I am using Xgboost for a Machine Learning task, my dataset is relatively small, with 3153 observations and 46 features. I follow the steps in https://www.analyticsvidhya.com/blog/2016/02/complete-guide-parameter-tuning-gradient-boosting-gbm-python/#comment-152592 but the model seems to perform worse after hyperparameter tuning.

My original parameters are:

xgb1 = XGBClassifier(

learning_rate =0.01,

n_estimators=1000,

max_depth=5,

min_child_weight=1,

gamma=0,

subsample=0.8,

colsample_bytree=0.8,

objective= ‘binary:logistic’,

nthread=4,

scale_pos_weight=1,

seed=27)

And I got an AUC of 0.911 for training set, 0.949 for testing set.
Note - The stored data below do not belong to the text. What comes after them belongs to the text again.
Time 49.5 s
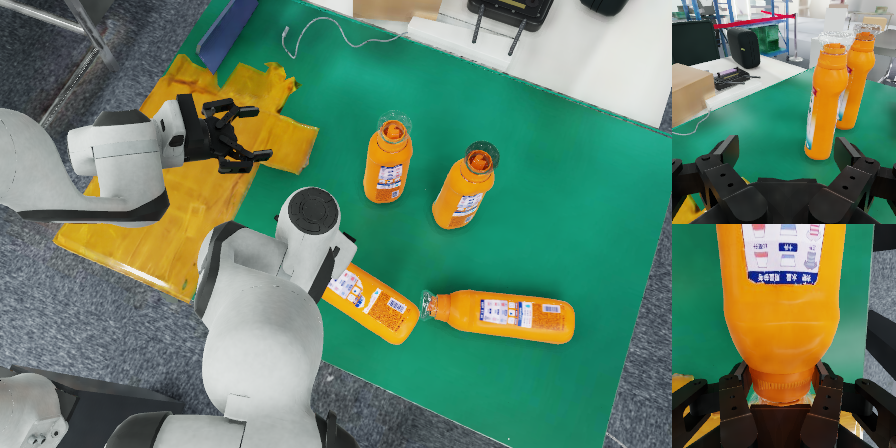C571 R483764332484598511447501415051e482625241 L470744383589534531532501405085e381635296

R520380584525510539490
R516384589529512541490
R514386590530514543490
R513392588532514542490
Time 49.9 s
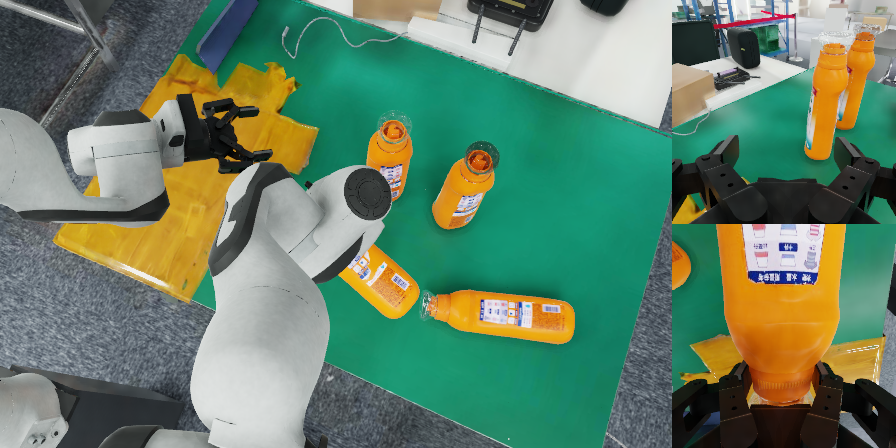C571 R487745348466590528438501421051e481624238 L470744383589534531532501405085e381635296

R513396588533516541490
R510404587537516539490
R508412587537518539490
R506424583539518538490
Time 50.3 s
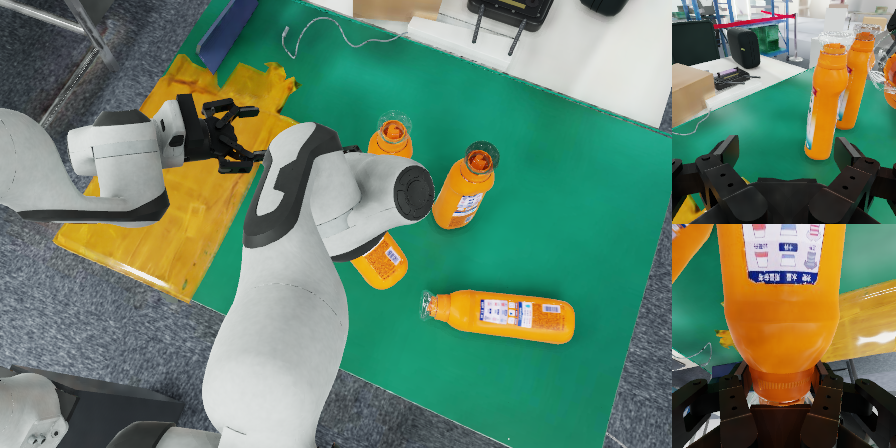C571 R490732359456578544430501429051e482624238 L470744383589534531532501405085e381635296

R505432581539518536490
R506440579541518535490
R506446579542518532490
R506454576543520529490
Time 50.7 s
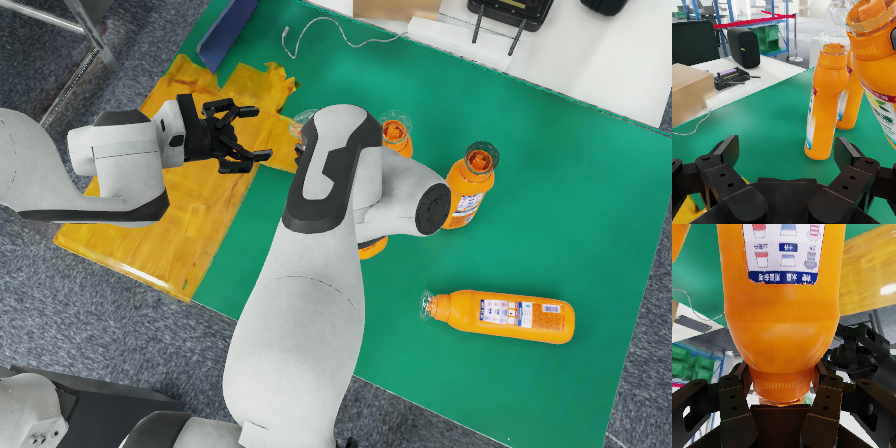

After I change the parameters according to the result of GridSearchCV, model was like:

xgb2 = XGBClassifier(

learning_rate =0.01,

n_estimators=1000,

max_depth=3,

min_child_weight=5,

gamma=0.2,

subsample=0.8,

colsample_bytree=0.8,

objective= ‘binary:logistic’,

nthread=4,

scale_pos_weight=1,

seed=0)

Then the AUC for training set dropped to 0.892, for testing set it dropped to 0.917. I really feel confused. Hoping for your help!